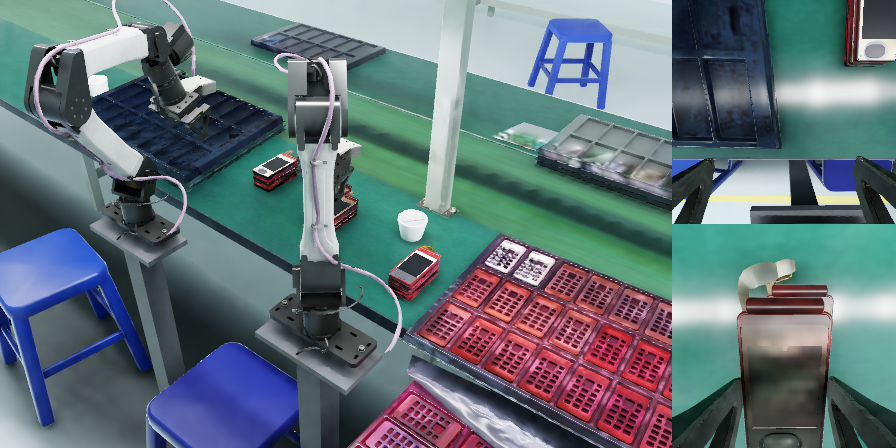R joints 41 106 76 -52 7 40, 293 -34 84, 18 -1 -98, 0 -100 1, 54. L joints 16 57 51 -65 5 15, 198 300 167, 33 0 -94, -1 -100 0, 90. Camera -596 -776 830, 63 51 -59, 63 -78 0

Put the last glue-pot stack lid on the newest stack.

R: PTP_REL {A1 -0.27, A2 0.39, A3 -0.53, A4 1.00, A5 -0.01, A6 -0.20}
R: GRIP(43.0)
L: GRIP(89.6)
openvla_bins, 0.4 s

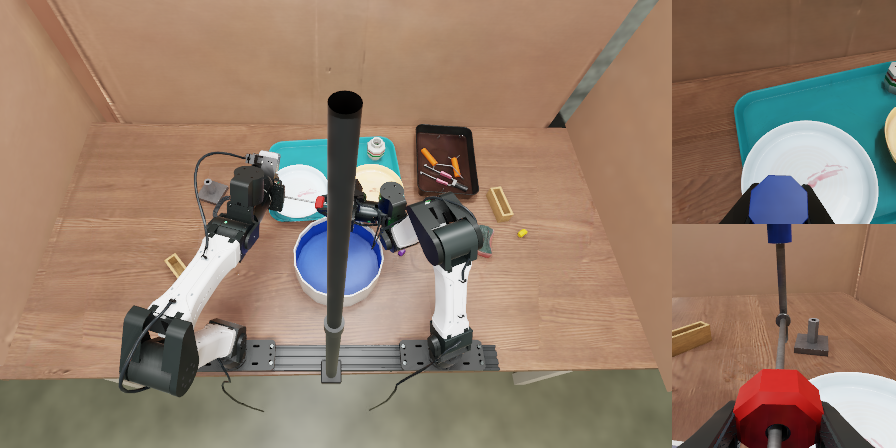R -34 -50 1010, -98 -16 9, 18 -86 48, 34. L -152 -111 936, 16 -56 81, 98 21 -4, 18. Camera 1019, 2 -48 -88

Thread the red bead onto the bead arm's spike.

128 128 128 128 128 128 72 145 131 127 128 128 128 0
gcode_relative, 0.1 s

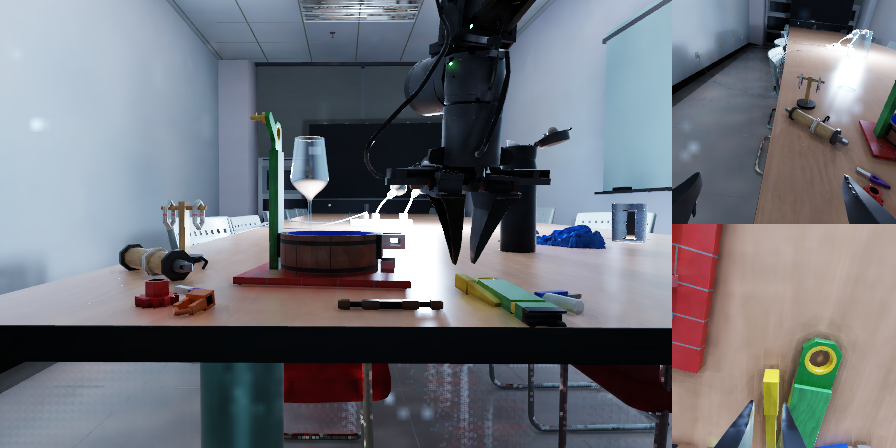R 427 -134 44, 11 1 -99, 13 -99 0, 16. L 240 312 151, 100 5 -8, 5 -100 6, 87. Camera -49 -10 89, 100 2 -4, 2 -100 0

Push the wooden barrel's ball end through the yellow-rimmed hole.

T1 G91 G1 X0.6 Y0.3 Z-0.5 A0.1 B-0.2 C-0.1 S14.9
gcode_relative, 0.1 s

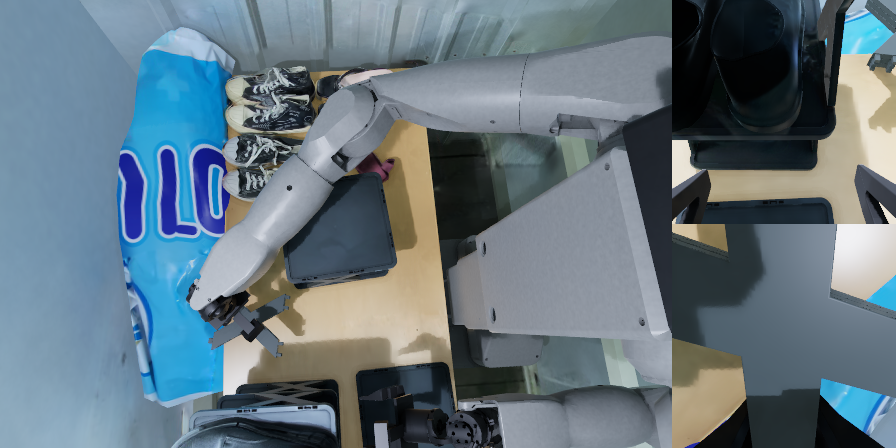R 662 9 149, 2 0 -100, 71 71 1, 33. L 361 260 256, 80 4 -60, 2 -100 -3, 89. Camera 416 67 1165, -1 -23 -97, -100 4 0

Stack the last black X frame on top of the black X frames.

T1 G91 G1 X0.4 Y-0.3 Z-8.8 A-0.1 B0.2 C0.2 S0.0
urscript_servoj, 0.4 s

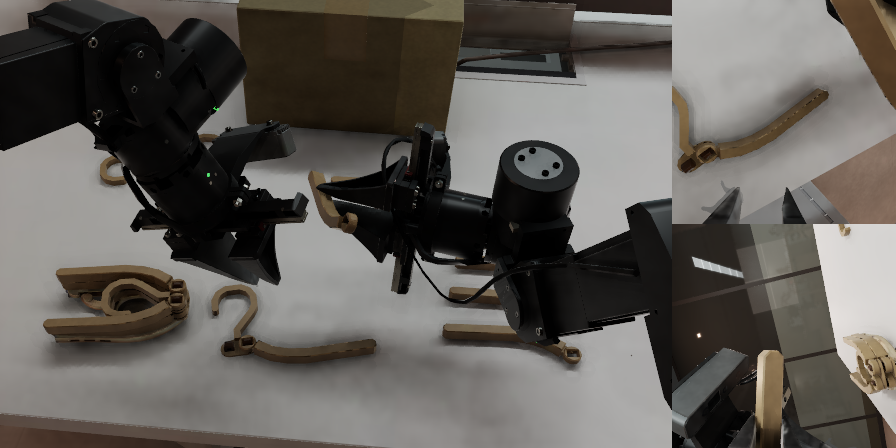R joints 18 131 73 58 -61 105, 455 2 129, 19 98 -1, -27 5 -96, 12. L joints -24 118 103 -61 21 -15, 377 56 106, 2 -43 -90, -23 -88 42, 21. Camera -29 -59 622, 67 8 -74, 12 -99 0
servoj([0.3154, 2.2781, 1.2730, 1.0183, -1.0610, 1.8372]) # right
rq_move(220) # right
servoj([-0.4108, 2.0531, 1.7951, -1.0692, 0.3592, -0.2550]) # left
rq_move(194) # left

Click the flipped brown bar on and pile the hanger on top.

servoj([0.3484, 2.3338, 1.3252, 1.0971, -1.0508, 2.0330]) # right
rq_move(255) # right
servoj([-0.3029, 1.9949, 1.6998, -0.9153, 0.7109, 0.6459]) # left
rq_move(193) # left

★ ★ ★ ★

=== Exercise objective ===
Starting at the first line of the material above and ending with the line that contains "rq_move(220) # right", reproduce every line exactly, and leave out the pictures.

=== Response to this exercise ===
R joints 41 106 76 -52 7 40, 293 -34 84, 18 -1 -98, 0 -100 1, 54. L joints 16 57 51 -65 5 15, 198 300 167, 33 0 -94, -1 -100 0, 90. Camera -596 -776 830, 63 51 -59, 63 -78 0

Put the last glue-pot stack lid on the newest stack.

R: PTP_REL {A1 -0.27, A2 0.39, A3 -0.53, A4 1.00, A5 -0.01, A6 -0.20}
R: GRIP(43.0)
L: GRIP(89.6)
openvla_bins, 0.4 s

R -34 -50 1010, -98 -16 9, 18 -86 48, 34. L -152 -111 936, 16 -56 81, 98 21 -4, 18. Camera 1019, 2 -48 -88

Thread the red bead onto the bead arm's spike.

128 128 128 128 128 128 72 145 131 127 128 128 128 0
gcode_relative, 0.1 s

R 427 -134 44, 11 1 -99, 13 -99 0, 16. L 240 312 151, 100 5 -8, 5 -100 6, 87. Camera -49 -10 89, 100 2 -4, 2 -100 0

Push the wooden barrel's ball end through the yellow-rimmed hole.

T1 G91 G1 X0.6 Y0.3 Z-0.5 A0.1 B-0.2 C-0.1 S14.9
gcode_relative, 0.1 s

R 662 9 149, 2 0 -100, 71 71 1, 33. L 361 260 256, 80 4 -60, 2 -100 -3, 89. Camera 416 67 1165, -1 -23 -97, -100 4 0

Stack the last black X frame on top of the black X frames.

T1 G91 G1 X0.4 Y-0.3 Z-8.8 A-0.1 B0.2 C0.2 S0.0
urscript_servoj, 0.4 s

R joints 18 131 73 58 -61 105, 455 2 129, 19 98 -1, -27 5 -96, 12. L joints -24 118 103 -61 21 -15, 377 56 106, 2 -43 -90, -23 -88 42, 21. Camera -29 -59 622, 67 8 -74, 12 -99 0
servoj([0.3154, 2.2781, 1.2730, 1.0183, -1.0610, 1.8372]) # right
rq_move(220) # right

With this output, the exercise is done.